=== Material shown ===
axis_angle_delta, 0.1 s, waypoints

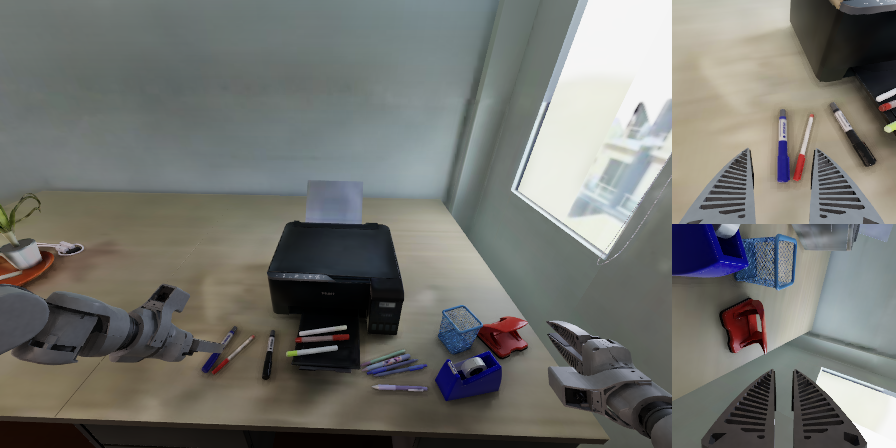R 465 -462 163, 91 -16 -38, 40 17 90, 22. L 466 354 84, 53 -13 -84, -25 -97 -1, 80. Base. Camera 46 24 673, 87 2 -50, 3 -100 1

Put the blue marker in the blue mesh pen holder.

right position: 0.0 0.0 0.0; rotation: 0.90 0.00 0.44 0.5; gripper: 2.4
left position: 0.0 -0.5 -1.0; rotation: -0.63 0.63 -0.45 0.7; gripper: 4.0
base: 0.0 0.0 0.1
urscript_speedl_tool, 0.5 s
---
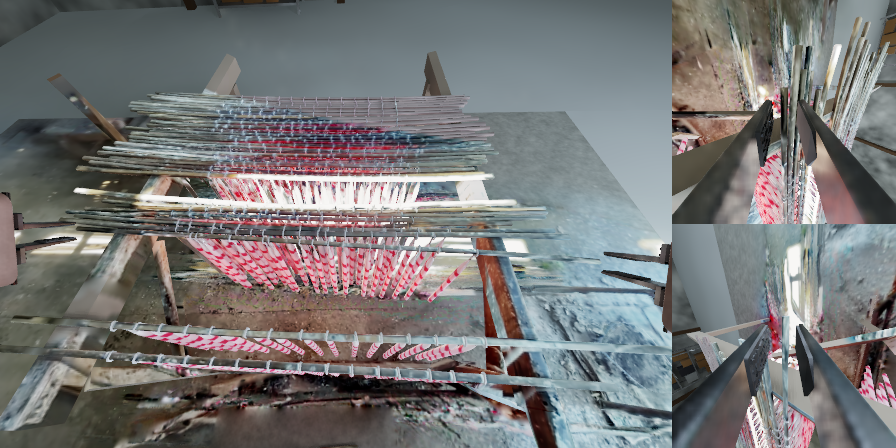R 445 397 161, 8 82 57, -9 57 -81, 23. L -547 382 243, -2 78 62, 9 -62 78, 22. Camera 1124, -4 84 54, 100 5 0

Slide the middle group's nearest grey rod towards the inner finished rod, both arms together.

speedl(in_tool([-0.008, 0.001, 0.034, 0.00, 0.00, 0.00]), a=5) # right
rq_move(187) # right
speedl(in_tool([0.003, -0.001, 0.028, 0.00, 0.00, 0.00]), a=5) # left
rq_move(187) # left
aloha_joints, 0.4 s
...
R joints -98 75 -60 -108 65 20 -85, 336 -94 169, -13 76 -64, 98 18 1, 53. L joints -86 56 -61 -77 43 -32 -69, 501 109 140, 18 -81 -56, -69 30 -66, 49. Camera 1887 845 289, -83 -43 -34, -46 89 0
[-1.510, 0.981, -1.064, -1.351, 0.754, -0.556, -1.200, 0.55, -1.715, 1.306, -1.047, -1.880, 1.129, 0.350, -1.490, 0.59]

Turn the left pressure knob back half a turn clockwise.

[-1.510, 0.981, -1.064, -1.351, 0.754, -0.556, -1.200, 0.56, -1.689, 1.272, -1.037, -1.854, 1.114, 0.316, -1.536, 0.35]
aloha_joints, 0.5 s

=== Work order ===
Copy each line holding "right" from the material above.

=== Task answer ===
right position: 0.0 0.0 0.0; rotation: 0.90 0.00 0.44 0.5; gripper: 2.4
speedl(in_tool([-0.008, 0.001, 0.034, 0.00, 0.00, 0.00]), a=5) # right
rq_move(187) # right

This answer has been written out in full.